Paladion, a security services provider in the Middle East, has said that the fastest-growing area of cyber crime has developed into a $1 billion-a-year industry complete with customer care departments set up to secure payments from victims of ransomware attacks. Cyber attacks using ransomware, a form of malicious software that allows criminals to encrypt personal files and demand payment for unblocking them, are profitable.
“This has encouraged setup of new criminal startups that make millions of dollars within months before being closed down to protect the masterminds from arrest,” explained Ravi Raman, SVP – Security Intelligence and Analytics at Paladion. “In the last couple of weeks we have seen the newspapers splashed with news of organisations, businesses and individuals been taken hostage by ransomware attacks. Both individuals as well as organisations are at risk today. The perpetrators have moved away from random attacks to targeted attacks on organisations.”
Ransomware, as the name suggests, is a type of malware that encrypts data on your system and demands ransom for decrypting it. Advanced 128 to 256–bit encryption algorithms are used to encrypt data. In most cases, decryption without the key is not possible. Affected parties are paying up – data for such organisations and individuals is very valuable and losing it is not an option.
The concept of extracting money from affected people and organisations has worked as data is important and is a lifeline. Once the perpetrators have tasted “blood” in terms of getting paid, it can always be assumed that there would be no let up. The Middle East region is now susceptible to more targeted attacks than ever before.

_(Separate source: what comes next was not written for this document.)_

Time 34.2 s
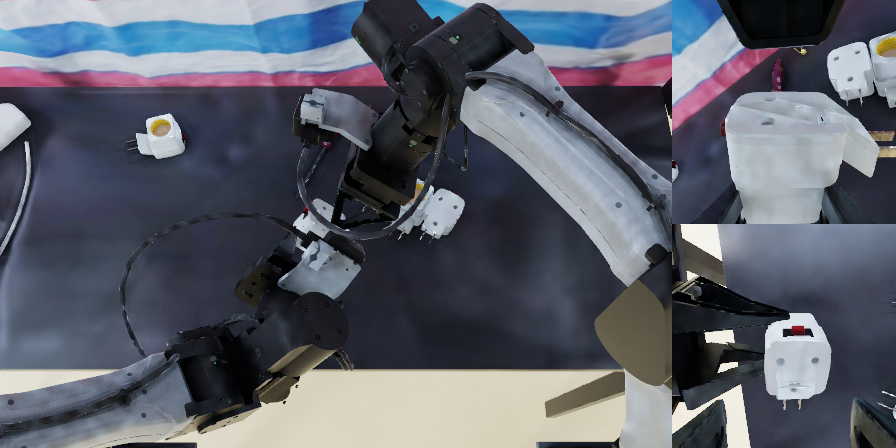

“In this situation, the modus operandi is totally different. The attackers resort to stealth and a slow process – along the cyber kill chain – to stage an attack. Those who are not prepared to move away from the traditional mode of defence to a more multi-dimensional oriented defence will be easy targets,” added Raman. “Over the past year, we have seen that UAE was the fourth highest affected in terms of ransomware in the Middle East.”
Ransomware has grown beyond Windows-based personal computers to smartphones, Mac and Linux systems, with attackers increasingly seeking any network-connected device that could be held hostage for profit. The UAE witnessed a 44% year-on-year increase in the number of ransomware attacks. Ransomware has gone through several improvisations over the past year or so – each variety of Ransomware designed to be more dangerous than the previous one.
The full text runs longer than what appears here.